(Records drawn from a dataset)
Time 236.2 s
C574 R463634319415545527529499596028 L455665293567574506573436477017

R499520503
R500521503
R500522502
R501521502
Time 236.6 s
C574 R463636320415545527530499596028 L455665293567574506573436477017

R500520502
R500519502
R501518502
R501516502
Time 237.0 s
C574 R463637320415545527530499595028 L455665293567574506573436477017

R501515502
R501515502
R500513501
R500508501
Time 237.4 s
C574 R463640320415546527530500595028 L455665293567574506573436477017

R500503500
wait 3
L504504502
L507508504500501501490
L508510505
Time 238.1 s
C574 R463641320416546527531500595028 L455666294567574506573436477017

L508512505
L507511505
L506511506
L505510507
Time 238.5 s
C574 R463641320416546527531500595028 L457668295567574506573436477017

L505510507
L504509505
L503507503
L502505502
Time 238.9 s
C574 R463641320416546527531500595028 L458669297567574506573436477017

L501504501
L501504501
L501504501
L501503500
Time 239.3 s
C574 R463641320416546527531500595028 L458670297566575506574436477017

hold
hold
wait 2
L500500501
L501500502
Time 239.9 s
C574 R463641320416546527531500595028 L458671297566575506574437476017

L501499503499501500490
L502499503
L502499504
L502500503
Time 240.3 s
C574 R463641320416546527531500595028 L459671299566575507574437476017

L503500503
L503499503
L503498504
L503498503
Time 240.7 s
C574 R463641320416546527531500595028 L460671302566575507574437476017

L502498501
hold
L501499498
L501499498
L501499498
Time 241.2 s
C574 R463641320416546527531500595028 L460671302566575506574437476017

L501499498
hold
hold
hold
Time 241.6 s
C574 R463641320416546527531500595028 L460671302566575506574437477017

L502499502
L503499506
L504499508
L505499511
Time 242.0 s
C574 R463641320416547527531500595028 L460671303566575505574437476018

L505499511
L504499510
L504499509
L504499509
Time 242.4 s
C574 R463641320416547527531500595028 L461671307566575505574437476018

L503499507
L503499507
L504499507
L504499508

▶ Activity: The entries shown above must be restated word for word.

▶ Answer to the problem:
Time 236.2 s
C574 R463634319415545527529499596028 L455665293567574506573436477017

R499520503
R500521503
R500522502
R501521502
Time 236.6 s
C574 R463636320415545527530499596028 L455665293567574506573436477017

R500520502
R500519502
R501518502
R501516502
Time 237.0 s
C574 R463637320415545527530499595028 L455665293567574506573436477017

R501515502
R501515502
R500513501
R500508501
Time 237.4 s
C574 R463640320415546527530500595028 L455665293567574506573436477017

R500503500
wait 3
L504504502
L507508504500501501490
L508510505
Time 238.1 s
C574 R463641320416546527531500595028 L455666294567574506573436477017

L508512505
L507511505
L506511506
L505510507
Time 238.5 s
C574 R463641320416546527531500595028 L457668295567574506573436477017

L505510507
L504509505
L503507503
L502505502
Time 238.9 s
C574 R463641320416546527531500595028 L458669297567574506573436477017

L501504501
L501504501
L501504501
L501503500
Time 239.3 s
C574 R463641320416546527531500595028 L458670297566575506574436477017

hold
hold
wait 2
L500500501
L501500502
Time 239.9 s
C574 R463641320416546527531500595028 L458671297566575506574437476017

L501499503499501500490
L502499503
L502499504
L502500503
Time 240.3 s
C574 R463641320416546527531500595028 L459671299566575507574437476017

L503500503
L503499503
L503498504
L503498503
Time 240.7 s
C574 R463641320416546527531500595028 L460671302566575507574437476017

L502498501
hold
L501499498
L501499498
L501499498
Time 241.2 s
C574 R463641320416546527531500595028 L460671302566575506574437476017

L501499498
hold
hold
hold
Time 241.6 s
C574 R463641320416546527531500595028 L460671302566575506574437477017

L502499502
L503499506
L504499508
L505499511
Time 242.0 s
C574 R463641320416547527531500595028 L460671303566575505574437476018

L505499511
L504499510
L504499509
L504499509
Time 242.4 s
C574 R463641320416547527531500595028 L461671307566575505574437476018

L503499507
L503499507
L504499507
L504499508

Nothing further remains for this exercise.